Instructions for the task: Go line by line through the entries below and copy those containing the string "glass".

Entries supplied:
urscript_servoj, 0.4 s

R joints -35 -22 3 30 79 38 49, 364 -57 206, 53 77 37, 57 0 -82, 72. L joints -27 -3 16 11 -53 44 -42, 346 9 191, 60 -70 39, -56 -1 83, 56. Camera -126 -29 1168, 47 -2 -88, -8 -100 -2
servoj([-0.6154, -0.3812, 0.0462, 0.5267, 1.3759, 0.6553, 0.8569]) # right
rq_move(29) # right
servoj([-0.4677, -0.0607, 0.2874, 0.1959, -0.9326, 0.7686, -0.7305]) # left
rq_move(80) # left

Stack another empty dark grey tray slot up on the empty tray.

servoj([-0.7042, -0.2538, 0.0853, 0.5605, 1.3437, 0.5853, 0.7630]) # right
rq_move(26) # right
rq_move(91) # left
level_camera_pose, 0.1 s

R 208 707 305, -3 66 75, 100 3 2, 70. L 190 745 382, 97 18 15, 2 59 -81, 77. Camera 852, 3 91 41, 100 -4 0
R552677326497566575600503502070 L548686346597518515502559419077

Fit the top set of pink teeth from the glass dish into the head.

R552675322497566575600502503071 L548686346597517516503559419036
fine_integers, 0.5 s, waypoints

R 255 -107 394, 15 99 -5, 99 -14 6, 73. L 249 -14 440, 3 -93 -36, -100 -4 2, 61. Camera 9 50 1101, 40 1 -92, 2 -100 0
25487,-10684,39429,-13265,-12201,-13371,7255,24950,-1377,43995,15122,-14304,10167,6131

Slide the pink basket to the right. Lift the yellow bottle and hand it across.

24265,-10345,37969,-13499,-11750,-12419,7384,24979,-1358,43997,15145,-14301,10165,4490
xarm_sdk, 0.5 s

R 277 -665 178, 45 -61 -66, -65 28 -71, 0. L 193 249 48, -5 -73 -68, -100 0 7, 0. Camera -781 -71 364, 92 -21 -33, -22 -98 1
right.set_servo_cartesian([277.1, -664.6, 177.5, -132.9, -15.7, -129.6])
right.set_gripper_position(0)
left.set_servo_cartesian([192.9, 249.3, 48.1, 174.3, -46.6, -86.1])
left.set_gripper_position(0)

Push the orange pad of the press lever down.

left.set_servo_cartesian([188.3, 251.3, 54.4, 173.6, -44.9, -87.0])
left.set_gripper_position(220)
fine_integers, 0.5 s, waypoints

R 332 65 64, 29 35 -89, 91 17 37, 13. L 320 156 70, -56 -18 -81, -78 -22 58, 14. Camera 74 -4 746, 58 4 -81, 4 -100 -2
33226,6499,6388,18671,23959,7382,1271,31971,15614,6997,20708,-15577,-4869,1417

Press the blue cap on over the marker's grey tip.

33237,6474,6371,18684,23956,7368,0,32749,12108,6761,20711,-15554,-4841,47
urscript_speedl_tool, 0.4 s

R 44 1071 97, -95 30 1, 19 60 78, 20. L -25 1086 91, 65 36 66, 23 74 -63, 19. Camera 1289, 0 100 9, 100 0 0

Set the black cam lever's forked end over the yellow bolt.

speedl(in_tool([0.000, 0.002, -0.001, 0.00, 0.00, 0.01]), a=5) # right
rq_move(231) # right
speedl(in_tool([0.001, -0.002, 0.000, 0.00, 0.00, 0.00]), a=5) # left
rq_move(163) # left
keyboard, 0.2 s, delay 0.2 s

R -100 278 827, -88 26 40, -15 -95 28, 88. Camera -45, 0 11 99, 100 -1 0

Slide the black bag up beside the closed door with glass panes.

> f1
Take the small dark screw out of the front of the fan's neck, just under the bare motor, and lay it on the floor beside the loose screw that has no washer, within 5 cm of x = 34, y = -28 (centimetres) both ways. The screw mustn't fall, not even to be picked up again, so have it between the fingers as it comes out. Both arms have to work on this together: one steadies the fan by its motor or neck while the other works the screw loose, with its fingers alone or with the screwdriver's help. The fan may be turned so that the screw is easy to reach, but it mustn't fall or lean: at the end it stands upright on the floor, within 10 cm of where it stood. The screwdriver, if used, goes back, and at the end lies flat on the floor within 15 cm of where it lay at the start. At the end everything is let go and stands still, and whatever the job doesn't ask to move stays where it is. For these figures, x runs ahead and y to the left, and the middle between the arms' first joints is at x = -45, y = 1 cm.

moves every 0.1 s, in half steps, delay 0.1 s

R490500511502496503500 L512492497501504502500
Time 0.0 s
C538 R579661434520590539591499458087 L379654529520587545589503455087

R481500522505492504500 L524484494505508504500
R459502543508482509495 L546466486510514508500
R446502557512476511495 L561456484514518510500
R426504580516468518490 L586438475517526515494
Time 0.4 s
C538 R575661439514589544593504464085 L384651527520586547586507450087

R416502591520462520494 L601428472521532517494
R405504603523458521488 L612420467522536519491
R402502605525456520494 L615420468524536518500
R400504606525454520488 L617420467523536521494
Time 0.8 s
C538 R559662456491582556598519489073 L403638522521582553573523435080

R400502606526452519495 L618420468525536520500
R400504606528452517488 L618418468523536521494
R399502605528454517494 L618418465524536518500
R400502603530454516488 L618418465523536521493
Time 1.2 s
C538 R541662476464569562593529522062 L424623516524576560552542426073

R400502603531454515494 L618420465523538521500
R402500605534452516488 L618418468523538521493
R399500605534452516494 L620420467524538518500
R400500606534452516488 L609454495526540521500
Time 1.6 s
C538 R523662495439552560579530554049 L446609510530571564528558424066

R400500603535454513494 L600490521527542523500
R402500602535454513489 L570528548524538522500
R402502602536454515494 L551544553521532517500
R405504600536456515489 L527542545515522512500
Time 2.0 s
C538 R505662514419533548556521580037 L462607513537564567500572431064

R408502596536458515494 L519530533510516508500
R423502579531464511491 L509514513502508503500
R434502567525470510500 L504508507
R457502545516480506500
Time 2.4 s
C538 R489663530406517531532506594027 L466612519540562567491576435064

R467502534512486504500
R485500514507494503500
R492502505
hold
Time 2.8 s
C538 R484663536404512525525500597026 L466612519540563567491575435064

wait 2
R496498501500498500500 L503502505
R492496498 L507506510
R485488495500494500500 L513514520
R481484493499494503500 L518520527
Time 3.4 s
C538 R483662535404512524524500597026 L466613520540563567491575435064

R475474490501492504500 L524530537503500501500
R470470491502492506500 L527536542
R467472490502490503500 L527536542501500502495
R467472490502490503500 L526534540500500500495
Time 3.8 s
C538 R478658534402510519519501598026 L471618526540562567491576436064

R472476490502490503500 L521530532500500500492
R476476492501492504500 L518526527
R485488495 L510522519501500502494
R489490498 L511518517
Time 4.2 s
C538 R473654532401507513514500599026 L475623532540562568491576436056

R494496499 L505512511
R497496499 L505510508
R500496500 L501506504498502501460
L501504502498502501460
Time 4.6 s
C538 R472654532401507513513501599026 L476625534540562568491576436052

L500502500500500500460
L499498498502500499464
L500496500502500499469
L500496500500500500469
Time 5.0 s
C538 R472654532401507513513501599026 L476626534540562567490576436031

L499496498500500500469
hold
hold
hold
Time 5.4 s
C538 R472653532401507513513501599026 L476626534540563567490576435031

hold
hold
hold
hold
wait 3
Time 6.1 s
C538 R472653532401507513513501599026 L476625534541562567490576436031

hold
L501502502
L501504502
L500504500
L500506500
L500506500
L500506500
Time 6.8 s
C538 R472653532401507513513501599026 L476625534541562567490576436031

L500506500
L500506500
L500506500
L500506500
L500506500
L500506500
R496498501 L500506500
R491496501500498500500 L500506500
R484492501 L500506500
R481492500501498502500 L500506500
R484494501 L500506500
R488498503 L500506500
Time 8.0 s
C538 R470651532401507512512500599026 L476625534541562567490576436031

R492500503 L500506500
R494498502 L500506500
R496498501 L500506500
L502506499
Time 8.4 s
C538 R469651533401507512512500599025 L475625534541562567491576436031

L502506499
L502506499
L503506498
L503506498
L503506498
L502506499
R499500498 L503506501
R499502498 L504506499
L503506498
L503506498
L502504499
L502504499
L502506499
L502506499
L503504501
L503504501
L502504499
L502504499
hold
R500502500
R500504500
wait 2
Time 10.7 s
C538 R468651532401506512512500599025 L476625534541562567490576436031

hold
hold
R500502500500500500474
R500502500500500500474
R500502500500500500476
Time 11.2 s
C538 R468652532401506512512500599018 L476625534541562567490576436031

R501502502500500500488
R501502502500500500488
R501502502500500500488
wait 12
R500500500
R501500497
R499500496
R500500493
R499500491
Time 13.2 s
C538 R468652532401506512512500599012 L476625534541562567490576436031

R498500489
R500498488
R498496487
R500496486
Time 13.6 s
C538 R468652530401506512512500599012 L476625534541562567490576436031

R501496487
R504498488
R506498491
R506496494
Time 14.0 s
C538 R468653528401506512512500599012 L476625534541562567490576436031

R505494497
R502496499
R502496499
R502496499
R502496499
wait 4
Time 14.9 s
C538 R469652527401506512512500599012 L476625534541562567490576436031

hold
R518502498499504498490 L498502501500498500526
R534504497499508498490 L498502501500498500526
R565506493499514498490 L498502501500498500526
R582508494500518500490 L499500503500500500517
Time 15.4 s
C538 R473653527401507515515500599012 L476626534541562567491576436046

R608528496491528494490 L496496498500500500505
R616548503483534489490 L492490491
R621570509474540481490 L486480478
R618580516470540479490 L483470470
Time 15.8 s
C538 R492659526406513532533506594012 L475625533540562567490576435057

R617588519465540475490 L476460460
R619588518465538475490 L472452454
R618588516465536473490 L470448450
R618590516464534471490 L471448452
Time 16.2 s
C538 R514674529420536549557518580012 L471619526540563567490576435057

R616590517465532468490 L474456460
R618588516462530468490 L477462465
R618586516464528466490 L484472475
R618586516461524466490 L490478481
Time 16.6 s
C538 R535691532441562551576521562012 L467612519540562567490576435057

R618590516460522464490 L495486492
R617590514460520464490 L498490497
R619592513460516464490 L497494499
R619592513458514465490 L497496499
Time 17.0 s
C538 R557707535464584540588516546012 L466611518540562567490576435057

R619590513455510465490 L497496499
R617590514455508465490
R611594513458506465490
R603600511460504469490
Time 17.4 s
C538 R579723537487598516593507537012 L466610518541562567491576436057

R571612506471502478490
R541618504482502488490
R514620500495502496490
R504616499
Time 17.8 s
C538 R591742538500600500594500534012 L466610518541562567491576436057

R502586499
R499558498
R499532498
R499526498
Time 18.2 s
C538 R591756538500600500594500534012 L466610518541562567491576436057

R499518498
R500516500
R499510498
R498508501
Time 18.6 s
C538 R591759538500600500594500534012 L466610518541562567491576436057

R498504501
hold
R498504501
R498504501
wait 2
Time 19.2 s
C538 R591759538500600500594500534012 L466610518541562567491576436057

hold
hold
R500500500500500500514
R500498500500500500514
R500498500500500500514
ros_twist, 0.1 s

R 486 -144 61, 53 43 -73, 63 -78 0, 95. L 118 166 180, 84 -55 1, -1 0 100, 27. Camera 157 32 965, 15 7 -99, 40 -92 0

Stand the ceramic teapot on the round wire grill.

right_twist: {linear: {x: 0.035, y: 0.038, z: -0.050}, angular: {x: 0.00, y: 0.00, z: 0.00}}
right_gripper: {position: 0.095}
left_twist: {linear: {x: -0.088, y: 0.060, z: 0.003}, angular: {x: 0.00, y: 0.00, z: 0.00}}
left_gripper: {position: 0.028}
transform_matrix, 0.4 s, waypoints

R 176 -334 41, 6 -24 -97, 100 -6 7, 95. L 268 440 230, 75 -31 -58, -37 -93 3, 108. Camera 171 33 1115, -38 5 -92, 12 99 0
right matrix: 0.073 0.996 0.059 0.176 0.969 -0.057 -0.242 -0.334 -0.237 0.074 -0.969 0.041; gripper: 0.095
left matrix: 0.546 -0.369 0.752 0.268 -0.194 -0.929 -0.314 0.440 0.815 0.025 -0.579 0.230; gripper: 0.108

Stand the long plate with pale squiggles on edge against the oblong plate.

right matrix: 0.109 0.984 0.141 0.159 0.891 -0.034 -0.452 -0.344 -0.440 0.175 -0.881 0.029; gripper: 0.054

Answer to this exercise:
Fit the top set of pink teeth from the glass dish into the head.
Slide the black bag up beside the closed door with glass panes.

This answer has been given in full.